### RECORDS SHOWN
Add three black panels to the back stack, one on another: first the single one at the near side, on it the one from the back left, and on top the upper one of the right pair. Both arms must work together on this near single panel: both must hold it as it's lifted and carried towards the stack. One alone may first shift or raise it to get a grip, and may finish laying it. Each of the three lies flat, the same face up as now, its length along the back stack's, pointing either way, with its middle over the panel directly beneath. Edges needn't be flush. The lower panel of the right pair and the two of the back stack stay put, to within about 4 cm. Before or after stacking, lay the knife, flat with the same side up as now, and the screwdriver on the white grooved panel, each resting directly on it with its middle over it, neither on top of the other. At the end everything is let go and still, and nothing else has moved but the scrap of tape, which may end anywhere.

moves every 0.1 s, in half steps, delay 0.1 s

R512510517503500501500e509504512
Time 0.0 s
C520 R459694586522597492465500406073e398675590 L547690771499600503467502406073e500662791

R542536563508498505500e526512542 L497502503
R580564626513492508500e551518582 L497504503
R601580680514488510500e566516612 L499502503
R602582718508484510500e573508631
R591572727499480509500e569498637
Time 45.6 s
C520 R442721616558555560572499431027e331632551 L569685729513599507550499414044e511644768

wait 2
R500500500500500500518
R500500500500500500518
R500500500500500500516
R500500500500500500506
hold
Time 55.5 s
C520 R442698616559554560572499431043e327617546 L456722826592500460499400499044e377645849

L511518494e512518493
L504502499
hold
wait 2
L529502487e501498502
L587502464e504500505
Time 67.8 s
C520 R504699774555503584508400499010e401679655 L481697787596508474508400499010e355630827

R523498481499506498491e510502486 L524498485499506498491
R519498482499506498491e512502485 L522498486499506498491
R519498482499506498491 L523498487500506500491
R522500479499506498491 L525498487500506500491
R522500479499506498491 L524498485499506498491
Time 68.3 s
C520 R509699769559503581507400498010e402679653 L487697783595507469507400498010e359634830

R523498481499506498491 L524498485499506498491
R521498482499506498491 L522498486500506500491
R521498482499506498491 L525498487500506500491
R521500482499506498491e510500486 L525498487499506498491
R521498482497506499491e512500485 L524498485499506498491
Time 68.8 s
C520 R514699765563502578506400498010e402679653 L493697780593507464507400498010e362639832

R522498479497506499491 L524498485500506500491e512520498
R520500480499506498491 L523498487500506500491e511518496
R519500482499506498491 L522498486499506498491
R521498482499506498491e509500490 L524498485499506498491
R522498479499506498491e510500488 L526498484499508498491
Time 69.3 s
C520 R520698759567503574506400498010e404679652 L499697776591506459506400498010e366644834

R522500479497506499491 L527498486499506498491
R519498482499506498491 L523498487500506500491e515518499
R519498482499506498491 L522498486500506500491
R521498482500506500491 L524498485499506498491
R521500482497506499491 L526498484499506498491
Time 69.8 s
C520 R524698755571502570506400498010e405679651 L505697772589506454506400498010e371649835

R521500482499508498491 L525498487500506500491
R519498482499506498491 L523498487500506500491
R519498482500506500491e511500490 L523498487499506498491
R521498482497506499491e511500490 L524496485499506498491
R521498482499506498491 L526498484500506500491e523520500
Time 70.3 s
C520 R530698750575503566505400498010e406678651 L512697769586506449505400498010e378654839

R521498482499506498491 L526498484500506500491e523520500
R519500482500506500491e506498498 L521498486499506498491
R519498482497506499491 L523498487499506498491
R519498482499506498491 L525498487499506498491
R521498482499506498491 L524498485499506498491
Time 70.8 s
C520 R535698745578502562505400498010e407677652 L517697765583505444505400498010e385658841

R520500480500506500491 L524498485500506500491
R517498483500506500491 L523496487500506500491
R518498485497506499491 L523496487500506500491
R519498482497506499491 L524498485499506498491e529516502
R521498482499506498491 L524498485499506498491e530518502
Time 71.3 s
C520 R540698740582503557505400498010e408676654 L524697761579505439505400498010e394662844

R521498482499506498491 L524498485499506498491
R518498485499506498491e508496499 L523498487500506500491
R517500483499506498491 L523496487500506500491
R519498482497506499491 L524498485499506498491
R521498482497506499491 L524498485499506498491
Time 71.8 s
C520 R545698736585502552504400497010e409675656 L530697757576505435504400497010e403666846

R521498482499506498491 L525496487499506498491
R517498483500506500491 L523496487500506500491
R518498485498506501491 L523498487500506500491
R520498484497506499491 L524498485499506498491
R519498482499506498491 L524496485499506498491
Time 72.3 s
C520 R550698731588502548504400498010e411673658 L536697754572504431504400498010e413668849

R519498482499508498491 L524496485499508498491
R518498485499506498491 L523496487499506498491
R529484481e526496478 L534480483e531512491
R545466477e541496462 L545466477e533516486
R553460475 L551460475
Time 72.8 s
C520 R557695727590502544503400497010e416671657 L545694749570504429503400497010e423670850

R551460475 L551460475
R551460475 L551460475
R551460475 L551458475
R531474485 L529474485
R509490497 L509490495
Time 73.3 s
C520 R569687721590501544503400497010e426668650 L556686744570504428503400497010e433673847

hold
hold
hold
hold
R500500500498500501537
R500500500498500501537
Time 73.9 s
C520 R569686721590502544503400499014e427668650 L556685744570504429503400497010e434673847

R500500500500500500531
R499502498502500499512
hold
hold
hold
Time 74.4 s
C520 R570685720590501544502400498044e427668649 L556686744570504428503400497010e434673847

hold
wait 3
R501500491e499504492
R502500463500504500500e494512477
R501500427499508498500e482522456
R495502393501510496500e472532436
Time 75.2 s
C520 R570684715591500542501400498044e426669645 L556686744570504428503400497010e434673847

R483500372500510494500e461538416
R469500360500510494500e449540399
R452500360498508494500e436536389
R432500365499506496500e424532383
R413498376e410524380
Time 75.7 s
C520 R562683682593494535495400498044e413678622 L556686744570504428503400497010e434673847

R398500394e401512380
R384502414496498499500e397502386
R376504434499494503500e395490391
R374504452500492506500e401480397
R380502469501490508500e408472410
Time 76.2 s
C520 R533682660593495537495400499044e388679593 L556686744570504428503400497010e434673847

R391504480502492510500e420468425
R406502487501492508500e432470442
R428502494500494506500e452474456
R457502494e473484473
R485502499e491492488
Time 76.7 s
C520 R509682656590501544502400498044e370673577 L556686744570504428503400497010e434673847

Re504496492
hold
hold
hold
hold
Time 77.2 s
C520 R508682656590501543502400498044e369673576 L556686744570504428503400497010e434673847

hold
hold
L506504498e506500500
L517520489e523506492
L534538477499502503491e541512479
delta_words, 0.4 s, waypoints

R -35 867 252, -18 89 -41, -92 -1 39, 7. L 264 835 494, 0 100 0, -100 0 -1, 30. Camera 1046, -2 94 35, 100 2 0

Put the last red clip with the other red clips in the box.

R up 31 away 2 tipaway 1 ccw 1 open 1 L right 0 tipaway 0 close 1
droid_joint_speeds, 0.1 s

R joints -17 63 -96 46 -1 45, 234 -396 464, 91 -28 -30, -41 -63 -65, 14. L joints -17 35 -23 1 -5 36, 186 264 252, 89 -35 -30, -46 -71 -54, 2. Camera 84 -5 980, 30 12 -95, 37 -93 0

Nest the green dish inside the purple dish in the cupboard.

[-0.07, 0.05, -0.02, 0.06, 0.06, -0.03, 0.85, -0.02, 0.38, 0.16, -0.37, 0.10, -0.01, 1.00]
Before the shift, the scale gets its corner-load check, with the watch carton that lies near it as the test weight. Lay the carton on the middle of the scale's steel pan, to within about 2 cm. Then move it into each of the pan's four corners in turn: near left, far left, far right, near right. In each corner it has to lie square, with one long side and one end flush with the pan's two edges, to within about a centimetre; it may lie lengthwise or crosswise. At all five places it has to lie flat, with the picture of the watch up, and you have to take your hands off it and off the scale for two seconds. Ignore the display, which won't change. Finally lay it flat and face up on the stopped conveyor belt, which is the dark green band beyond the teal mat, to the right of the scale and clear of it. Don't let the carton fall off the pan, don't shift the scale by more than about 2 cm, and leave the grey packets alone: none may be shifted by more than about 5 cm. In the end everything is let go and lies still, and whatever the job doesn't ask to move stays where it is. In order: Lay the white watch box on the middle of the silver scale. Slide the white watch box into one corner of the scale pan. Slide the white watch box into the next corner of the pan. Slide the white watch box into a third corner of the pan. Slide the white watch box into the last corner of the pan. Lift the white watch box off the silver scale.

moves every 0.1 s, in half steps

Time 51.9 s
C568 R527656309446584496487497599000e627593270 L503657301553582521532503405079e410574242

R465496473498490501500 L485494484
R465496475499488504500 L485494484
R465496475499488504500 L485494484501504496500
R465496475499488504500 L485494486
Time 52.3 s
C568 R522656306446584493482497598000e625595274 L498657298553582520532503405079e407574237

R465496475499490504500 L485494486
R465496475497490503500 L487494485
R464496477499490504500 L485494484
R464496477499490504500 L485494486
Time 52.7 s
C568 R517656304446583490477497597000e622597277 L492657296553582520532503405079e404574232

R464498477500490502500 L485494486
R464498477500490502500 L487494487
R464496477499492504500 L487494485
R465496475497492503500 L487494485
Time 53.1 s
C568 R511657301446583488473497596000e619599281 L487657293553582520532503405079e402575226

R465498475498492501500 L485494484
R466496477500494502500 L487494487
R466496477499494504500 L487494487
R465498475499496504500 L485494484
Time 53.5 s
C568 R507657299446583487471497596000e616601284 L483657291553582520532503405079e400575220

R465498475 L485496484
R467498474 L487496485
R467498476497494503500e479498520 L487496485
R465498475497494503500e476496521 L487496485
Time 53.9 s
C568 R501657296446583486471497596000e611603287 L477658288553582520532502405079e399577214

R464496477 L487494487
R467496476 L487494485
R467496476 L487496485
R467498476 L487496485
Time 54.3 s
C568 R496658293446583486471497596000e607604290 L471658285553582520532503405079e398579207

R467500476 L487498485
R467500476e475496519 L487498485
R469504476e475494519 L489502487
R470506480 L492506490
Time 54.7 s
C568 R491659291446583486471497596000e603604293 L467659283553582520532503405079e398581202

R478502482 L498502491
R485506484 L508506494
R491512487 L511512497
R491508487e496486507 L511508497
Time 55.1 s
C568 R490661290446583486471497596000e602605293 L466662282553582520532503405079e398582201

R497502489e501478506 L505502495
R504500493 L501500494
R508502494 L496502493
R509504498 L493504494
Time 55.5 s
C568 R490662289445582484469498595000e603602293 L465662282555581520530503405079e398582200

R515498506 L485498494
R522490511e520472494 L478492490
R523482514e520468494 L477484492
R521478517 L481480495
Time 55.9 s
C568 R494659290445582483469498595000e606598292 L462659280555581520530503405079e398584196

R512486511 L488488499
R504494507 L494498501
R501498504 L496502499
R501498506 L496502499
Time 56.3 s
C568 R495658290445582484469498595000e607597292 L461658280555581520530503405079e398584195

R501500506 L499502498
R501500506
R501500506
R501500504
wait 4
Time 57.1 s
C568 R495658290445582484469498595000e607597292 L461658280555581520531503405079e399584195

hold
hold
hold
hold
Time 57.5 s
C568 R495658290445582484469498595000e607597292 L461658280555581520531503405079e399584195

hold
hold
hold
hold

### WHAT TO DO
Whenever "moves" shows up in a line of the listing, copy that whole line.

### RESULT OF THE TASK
moves every 0.1 s, in half steps, delay 0.1 s
moves every 0.1 s, in half steps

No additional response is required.